BabygotBack1988's picture

thats its not ur fault shes a crazy bitch and most probly an ugly cow 2 if my BM is anything to go off
or just give her the look down the nose looks as if to say u ever do that again i will kick ur aarse my BM just walkied into my house and demanded her kids go no where near my cig whch i had before the kids even come in it made me so angry i think she noticed my evil i will put my cig out in your eye if u ever do that again and has never been a pest since

must be my red hair hahahaha

life is a box of choclates you never know what your going to get (i always pick the coffe of the box what about you ) Blum 3

ColorMeGone2's picture

Unfortunately, there are just some "mothers" out there who hate their ex-husbands and their ex-husbands' new wives more than they love their own children. They will find any excuse they can to try to justify their actions, but at the end of the day, that's what it boils down to... hating the other parent/stepparent more than they love their own children. I have a BM like this, too, and it's sad, because the only person her children will ever have to blame for the lack of relationship with their father and their half-siblings is H.E.R.

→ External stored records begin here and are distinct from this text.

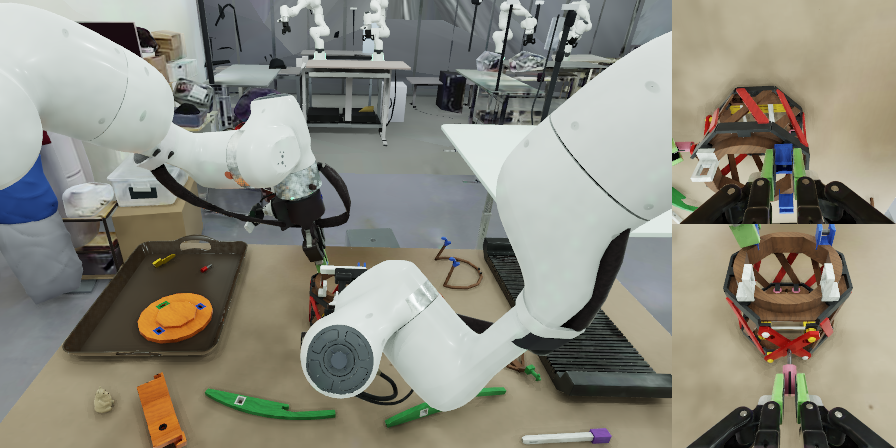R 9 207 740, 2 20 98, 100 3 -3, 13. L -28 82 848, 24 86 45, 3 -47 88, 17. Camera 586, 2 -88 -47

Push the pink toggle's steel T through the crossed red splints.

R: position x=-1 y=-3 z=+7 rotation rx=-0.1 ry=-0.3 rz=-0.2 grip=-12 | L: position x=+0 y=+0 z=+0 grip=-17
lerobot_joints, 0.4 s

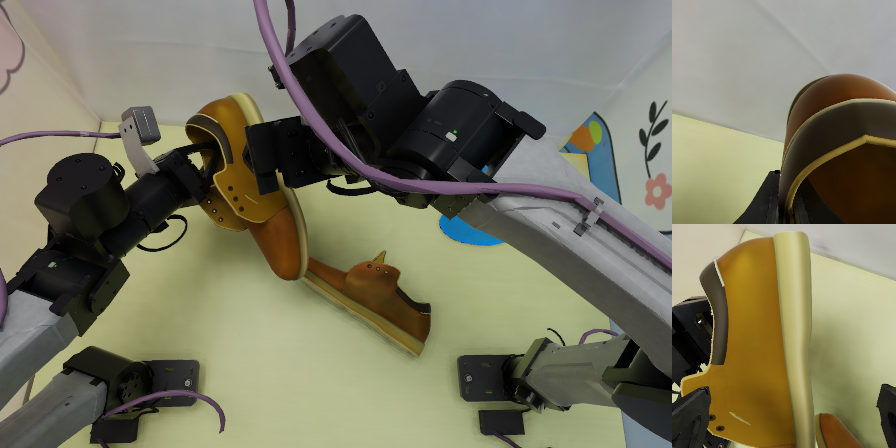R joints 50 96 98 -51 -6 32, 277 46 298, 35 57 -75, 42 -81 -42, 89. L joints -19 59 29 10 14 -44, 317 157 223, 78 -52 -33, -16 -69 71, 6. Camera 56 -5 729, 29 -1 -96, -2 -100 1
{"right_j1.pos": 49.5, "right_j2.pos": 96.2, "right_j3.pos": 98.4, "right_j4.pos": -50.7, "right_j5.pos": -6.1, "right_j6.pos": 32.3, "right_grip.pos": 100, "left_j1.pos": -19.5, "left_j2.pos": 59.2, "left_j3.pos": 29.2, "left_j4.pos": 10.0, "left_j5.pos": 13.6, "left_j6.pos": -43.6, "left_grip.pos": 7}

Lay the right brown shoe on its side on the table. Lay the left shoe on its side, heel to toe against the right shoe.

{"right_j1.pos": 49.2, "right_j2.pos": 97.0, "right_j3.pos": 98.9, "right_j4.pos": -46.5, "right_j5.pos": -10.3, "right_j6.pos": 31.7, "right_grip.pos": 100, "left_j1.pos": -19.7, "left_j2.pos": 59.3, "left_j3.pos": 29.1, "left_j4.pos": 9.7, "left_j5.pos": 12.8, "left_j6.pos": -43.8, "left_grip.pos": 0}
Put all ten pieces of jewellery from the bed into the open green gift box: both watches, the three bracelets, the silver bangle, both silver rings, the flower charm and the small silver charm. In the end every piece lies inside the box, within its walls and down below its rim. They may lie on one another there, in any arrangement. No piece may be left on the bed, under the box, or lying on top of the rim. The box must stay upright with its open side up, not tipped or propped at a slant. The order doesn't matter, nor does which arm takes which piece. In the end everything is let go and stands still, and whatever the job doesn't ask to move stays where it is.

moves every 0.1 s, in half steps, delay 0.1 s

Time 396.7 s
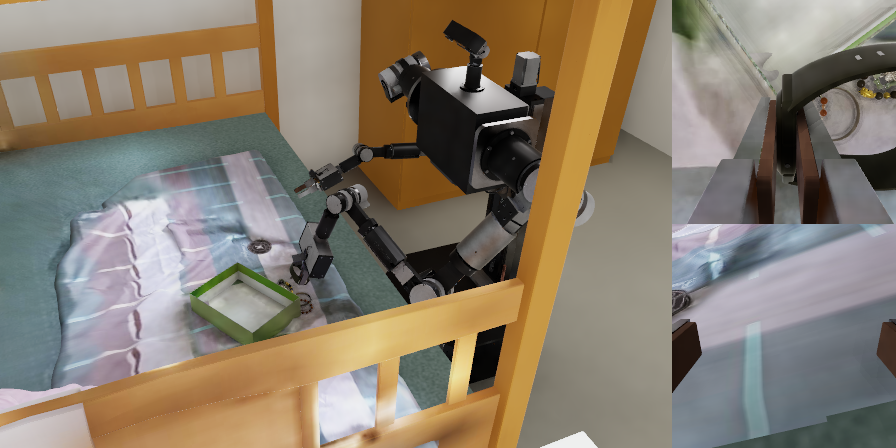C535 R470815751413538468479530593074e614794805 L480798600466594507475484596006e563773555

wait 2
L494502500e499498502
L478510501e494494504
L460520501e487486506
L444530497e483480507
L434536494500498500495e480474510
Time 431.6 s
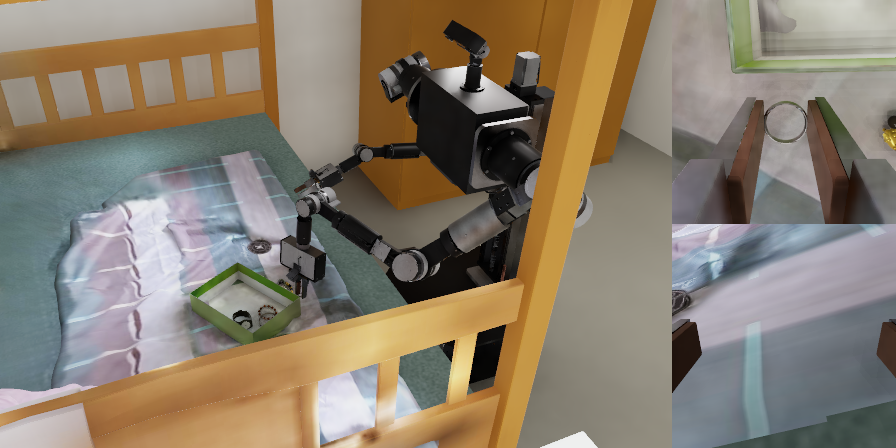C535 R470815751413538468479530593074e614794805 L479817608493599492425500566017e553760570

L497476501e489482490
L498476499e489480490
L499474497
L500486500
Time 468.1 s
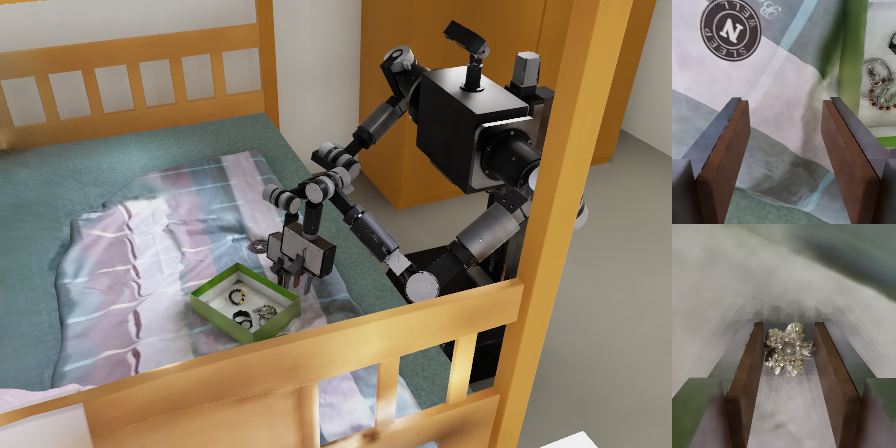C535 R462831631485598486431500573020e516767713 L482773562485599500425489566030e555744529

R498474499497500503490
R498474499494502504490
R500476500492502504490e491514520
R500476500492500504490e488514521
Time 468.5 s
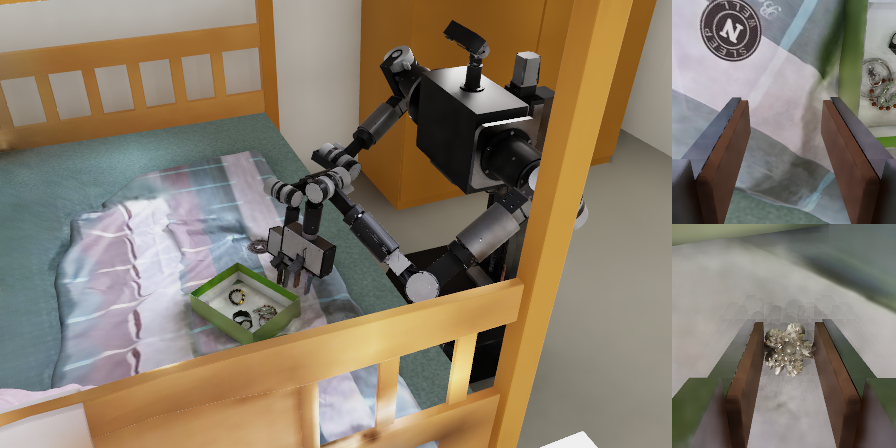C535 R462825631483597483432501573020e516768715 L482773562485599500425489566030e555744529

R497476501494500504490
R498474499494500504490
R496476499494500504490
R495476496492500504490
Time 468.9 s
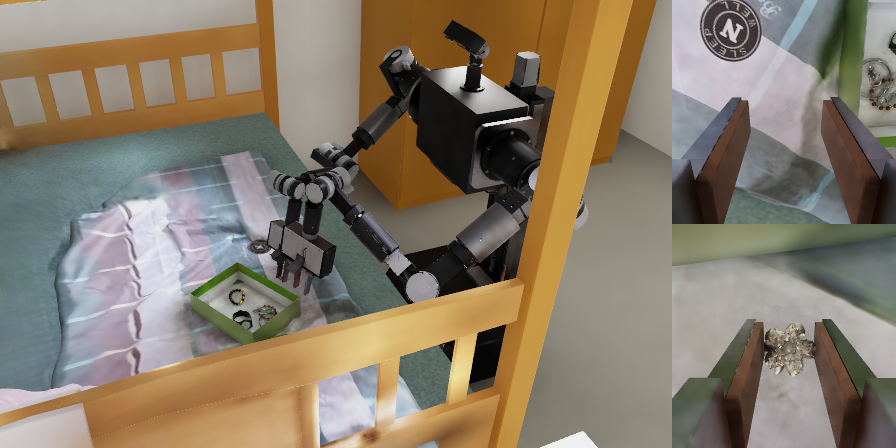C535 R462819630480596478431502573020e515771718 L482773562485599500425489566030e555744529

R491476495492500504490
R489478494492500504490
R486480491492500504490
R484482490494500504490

♥ Georgia, the un-stepmom ♥

"Good men don't just happen. They have to be created by us women." (from ROSEANNE)

bellacita's picture

she has done so much to us, now she seven hurting members of his family. they were never married, and she lied to get pregnant and now she strying to make him choose between his daughter and his life and everyone in it, including his other kids. why cant she just let him see her and give her CS and leave us alone? and the thing that kills me is she acts like shes such a good mother and loves her kid so much. if she did she wouldnt be trying to push her father away just out of vindictiveness and spite, and to collect a bigger paycheck. UGH!!!!!!!!!! but karma comes back around and when shes old enough to be told why her father couldnt be part of her life, she will have no one to blame but BM.

steppie1999's picture

I never thought of it that way before....BM's hatred for us being stronger than the love for her own children....I'll remember that one Wink

"SOME PEOPLE WEREN'T MEANT TO HAVE CHILDREN" Sad

smurfy1smile's picture

Oh the things I have to look forward to. My FSS is only 4 1/2 months old. So far so good with BM. I have, unknown to BM, had my say on many things regarding FSS through BF. I am helping BF get together what he wants for parenting time and emailing them to BM. She takes forever - several days - to respond and so far has been pretty agreeable but won't offer anything. BF has to suggest everything.

Sweetness's picture

That is a really good way of putting it. Well, I thought about telling her how silly she was but knowing me, I would say a whole bunch of really hurtful below the belt things and end up looking like the fool! So better to just walk away and let her push her daughter in to my arms!